Objective There are multiple echocardiographic abnormalities in the geriatric population, whether the number of abnormalities could possibly affect NT-proBNP levels. The aim of this study was to assess the association between the number of echocardiographic abnormalities and NT-proBNP levels in geriatric inpatients.
Method A total of 148 subjects aged 60 years or over were recruited. Plasma N-terminal proBNP was measured by ELISA. Echocardiography measured left atrial diameter, left ventricular diameter, valvular lesions, ventricular wall motion, systolic or diastolic function and atrial fibrillation and so on. Inpatients were stratified group no abnormality, one abnormality, two abnormalities, more than three abnormalities. Analysing the associations between NT-proBNP plasma levels and echocardiographic abnormalities or the number of it.

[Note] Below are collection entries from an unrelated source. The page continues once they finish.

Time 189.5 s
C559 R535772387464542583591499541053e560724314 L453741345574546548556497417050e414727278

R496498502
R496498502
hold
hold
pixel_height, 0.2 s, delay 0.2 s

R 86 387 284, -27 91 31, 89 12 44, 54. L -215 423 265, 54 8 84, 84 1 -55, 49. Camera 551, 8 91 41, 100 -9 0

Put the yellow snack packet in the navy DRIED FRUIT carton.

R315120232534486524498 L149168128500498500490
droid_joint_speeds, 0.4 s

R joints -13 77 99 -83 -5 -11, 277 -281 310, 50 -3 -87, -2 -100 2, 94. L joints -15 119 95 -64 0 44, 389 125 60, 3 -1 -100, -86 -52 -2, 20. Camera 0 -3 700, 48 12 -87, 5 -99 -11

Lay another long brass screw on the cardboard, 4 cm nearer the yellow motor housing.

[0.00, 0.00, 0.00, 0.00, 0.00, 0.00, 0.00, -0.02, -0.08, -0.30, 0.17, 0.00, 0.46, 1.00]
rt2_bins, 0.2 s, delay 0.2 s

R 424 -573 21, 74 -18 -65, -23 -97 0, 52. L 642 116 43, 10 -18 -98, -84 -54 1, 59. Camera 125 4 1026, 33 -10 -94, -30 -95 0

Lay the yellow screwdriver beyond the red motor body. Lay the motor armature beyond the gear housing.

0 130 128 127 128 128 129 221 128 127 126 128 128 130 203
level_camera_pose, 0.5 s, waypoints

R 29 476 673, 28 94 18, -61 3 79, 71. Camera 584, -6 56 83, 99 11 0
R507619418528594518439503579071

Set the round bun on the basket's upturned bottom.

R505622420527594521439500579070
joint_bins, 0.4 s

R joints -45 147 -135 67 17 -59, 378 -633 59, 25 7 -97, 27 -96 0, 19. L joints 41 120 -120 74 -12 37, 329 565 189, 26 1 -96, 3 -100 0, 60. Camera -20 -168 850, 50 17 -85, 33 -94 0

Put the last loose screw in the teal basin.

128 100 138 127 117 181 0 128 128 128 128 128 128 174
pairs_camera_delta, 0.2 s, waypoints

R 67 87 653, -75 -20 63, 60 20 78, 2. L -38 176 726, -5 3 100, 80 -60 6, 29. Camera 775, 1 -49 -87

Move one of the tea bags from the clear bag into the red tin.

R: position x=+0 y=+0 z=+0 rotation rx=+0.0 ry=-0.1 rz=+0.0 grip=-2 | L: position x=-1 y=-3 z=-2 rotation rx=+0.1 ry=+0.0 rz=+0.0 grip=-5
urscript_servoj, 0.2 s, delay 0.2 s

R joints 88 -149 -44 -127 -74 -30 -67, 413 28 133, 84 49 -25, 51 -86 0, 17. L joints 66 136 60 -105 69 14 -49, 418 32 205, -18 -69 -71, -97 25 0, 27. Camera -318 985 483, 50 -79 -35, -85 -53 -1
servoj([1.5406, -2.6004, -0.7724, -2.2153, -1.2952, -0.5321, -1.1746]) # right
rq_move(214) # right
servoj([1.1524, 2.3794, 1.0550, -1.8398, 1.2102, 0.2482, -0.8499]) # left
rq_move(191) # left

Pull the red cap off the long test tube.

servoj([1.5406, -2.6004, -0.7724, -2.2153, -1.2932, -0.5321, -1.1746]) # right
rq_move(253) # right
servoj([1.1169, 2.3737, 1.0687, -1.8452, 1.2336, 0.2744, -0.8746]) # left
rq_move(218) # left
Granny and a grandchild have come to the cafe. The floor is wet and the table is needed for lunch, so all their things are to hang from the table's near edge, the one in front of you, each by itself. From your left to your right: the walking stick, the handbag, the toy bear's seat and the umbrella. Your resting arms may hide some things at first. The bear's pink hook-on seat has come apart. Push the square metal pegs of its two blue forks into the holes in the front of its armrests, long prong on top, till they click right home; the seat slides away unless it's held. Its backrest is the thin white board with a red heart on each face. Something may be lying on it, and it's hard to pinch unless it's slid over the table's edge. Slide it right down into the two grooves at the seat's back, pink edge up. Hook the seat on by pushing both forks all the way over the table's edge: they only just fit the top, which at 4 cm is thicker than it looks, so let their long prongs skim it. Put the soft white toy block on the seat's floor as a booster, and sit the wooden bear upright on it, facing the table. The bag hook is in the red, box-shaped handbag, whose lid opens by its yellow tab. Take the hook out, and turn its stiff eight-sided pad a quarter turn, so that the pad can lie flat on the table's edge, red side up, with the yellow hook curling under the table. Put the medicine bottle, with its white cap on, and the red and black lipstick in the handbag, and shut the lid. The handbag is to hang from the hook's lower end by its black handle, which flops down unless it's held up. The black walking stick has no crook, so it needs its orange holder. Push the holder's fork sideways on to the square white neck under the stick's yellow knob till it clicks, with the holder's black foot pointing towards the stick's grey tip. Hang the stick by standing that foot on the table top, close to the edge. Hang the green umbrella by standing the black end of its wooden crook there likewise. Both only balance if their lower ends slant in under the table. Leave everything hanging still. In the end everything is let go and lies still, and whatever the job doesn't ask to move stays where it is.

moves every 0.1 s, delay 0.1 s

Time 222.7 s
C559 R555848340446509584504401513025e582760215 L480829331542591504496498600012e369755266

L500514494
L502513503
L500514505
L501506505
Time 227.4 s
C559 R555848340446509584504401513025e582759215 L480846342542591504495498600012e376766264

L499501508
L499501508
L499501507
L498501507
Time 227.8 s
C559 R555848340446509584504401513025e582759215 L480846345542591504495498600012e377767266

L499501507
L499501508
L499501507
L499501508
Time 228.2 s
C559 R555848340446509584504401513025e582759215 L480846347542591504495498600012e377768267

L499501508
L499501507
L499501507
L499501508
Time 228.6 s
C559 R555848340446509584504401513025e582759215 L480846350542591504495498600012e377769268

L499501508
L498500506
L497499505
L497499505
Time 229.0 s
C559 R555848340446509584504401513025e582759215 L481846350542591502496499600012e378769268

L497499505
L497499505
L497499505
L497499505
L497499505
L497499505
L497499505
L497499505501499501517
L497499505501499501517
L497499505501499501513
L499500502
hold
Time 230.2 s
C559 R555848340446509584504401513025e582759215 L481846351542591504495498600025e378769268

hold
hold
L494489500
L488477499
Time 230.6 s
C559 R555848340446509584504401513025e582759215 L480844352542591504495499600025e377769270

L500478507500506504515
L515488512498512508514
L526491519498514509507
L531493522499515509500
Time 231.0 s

Result NT-proBNP levels increased with an increasing number of echocardiographic abnormalities (p=0.04) and correlated with the numbers (r=0.201, p=0.015). Left atrial enlargement (r=0.251, p=0.002), valve diseases (r=0.242, p=0.003) and atrial fibrillation (r=0.260, p=0.001) were positively correlated with NT-proBNP, and left ventricular ejection fraction (r=−0.191, p=0.020) was negatively correlated with it.
Conclusion NT-proBNP plasma levels increased with an increasing number of echocardiographic abnormalities in geriatric inpatients. NT-proBNP plasma levels were correlated with atrial fibrillation, left atrial enlargement, valve disease and left ventricular ejection fraction.